2026年3月13日、日本のSakana AI株式会社は、防衛装備庁防衛イノベーション科学技術研究所との委託研究契約を締結したと発表した。
陸・海・空の全領域で生じる膨大な情報をAIで統合分析し、指揮統制システムの高度化につなげる基盤技術開発に着手する。
防衛装備庁防衛イノベーション科学技術研究所と委託契約
Sakana AIは、防衛装備庁防衛イノベーション科学技術研究所から「複数AI技術の組み合わせによる観測・報告・情報統合・資源配分 高速化の研究」を受託し、複数年にわたる大規模な基盤技術開発を開始する。
対象は、ドローンを含む陸・海・空の全領域で発生する膨大なマルチモーダルデータであり、それらを統合的に分析するシステムの構築を通じて、指揮統制システム(C2システム)の高度化を目指す取り組みとなる。
研究では、同社が有するAIエージェント技術を活用し、観測・報告から情報統合までの工程を高速化・自動化する設計を進める。
特に、エッジデバイス上で高速に動作する小規模視覚言語モデル(SVLM)(※)の開発技術を軸に、ドローンや携帯端末による状況認識や情報整理を効率化するという。
各部隊やセンサーから得られる情報を即座に統合し、迅速かつ正確な指揮命令につなげる基盤として位置付けられている。
Sakana AIは、金融と並ぶ注力分野として防衛・インテリジェンス領域を掲げ、国内専門チームを編成して実装体制を整えてきた。
本件は、防衛イノベーション科学技術研究所の「実証型ブレークスルー研究」に位置付けられており、既存ハードウェアと独自技術を融合しながら、実用性の高い技術開発と効果検証を進める。

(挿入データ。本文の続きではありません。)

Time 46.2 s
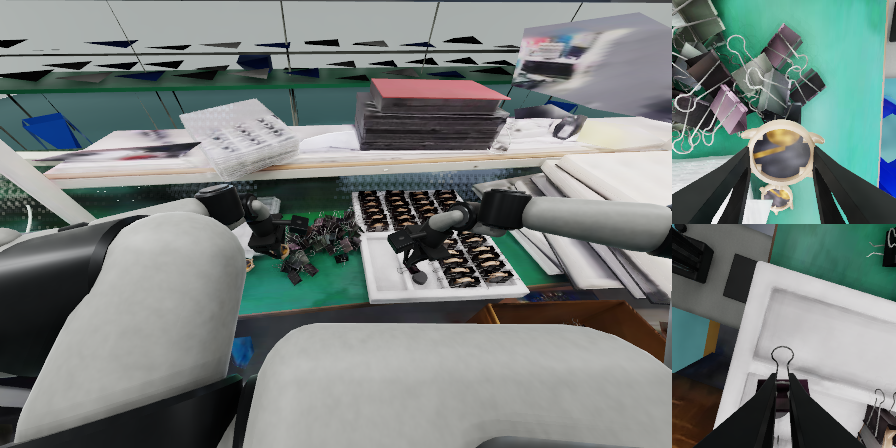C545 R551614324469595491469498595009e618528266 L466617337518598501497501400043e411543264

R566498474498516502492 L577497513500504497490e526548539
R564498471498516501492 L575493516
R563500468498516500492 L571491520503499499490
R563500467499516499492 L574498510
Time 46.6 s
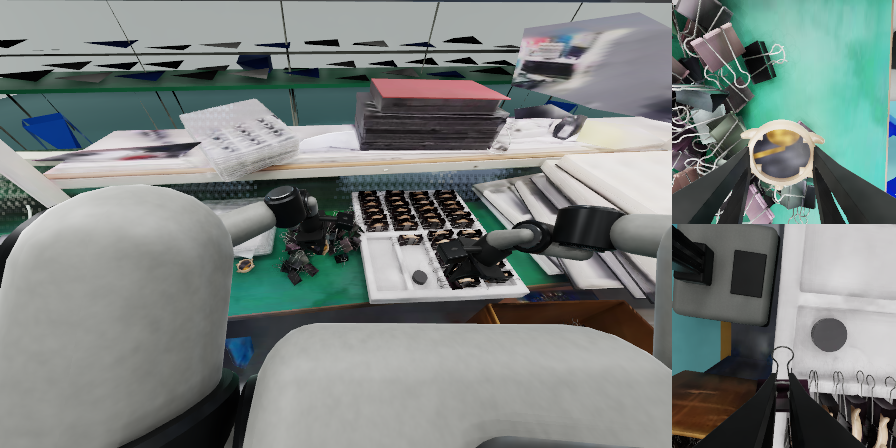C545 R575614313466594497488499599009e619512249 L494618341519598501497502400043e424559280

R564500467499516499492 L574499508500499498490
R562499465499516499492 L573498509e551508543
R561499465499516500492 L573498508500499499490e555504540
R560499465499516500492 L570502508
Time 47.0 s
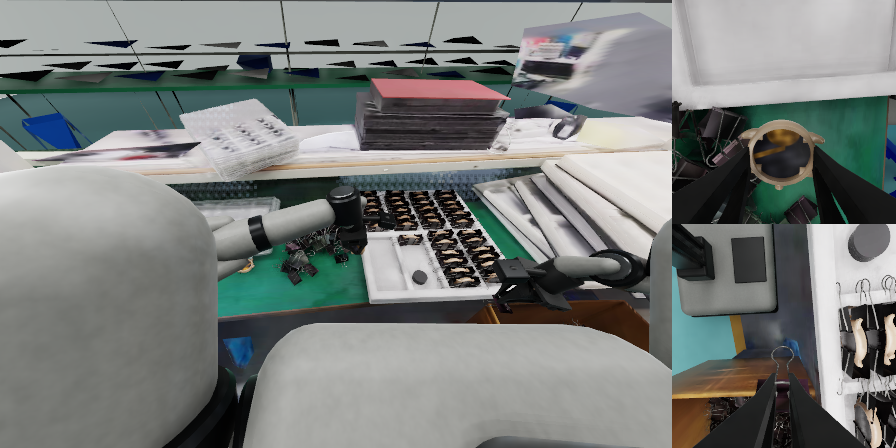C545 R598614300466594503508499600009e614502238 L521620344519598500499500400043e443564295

※SVLM:小規模視覚言語モデル。画像や映像と文章を組み合わせて理解・処理するAIを、小型機器でも動かせるよう軽量化した技術を指す。
防衛AI実装が進む意義と論点
今回の委託研究は、AIの研究開発が防衛分野の実装段階へ移りつつあることを示す動きとなりそうだ。

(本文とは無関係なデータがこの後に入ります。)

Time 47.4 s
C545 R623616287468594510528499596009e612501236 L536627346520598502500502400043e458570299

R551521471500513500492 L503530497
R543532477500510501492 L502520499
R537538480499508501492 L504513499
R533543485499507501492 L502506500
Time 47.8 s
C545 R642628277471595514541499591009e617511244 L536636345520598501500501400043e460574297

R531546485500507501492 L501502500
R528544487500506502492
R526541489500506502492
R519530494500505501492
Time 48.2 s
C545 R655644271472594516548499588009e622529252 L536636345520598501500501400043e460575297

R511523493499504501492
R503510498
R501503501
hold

サイバーとフィジカルの両領域で情報量が急増するなか、観測から報告、統合、資源配分までを一気通貫で処理できれば、意思決定の速度と精度は大きく変わるだろう。
とりわけ、ドローンや携帯端末など現場に近い機器で処理を進められる点は、実運用を意識した設計と言える。

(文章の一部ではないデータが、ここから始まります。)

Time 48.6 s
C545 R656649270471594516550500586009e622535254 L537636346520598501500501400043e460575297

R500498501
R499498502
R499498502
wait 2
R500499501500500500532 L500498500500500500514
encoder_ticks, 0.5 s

一方で、防衛領域へのAI導入には慎重な見極めも必要となるだろう。
情報統合や判断支援の高度化は運用効率を押し上げる半面、どこまでを自動化し、どこからを人間の判断に委ねるのかという線引きが重要になるためだ。
実証型ブレークスルー研究として進む今回の枠組みは、技術開発だけでなく、実用性や運用上の妥当性を検証する意味合いも大きいと言える。
日本発のAI企業が防衛装備庁防衛イノベーション科学技術研究所と手を組み、基盤技術の開発に踏み込む意義は小さくないはずだ。
今後は、研究成果そのものに加え、オープンイノベーションの枠組みの中で、どのように実装体制を広げていくかが注目点になりそうだ。